Selain mendapatkan pelakuan buruk dari sopir dan kernet angkutan umum, dirinya kerap kali ditilang polisi, karena tidak menggunakan helm dan tak memiliki Surat Izin Mengemudi.
Namun, tambah tarxim, bukan persoalan pandangan warga yang hingga kini kurang bisa menerima kehadiran mereka yang membuat mereka lebih memilih membangun rumah, jauh dari pemukiman penduduk.
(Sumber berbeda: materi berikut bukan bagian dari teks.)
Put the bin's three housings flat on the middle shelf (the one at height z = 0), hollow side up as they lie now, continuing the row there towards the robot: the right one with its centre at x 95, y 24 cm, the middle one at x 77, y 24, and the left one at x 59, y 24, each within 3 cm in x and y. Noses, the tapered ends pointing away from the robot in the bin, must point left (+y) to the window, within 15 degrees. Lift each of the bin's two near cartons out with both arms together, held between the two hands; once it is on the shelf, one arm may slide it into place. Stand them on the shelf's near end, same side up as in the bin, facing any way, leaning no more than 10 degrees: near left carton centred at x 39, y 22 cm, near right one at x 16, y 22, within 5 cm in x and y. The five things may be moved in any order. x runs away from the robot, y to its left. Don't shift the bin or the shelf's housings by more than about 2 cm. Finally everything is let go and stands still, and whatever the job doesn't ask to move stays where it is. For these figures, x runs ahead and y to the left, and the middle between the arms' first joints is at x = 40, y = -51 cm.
Tetapi, keinginan mereka sendiri yang lebih memilih hidup menyendiri untuk mencari ketenangan agar bisa menyatu dengan alam. Tak jarang, bila malam hari, mereka menyanyikan kidung-kidung hingga meneteskan air mata. Bahkan untuk tidur,hanya anak mereka saja yang menggunakan kasur empuk. Sedangkan Tarxim dan istrinya lebih memilih tidur hanya beralaskan tanah liat.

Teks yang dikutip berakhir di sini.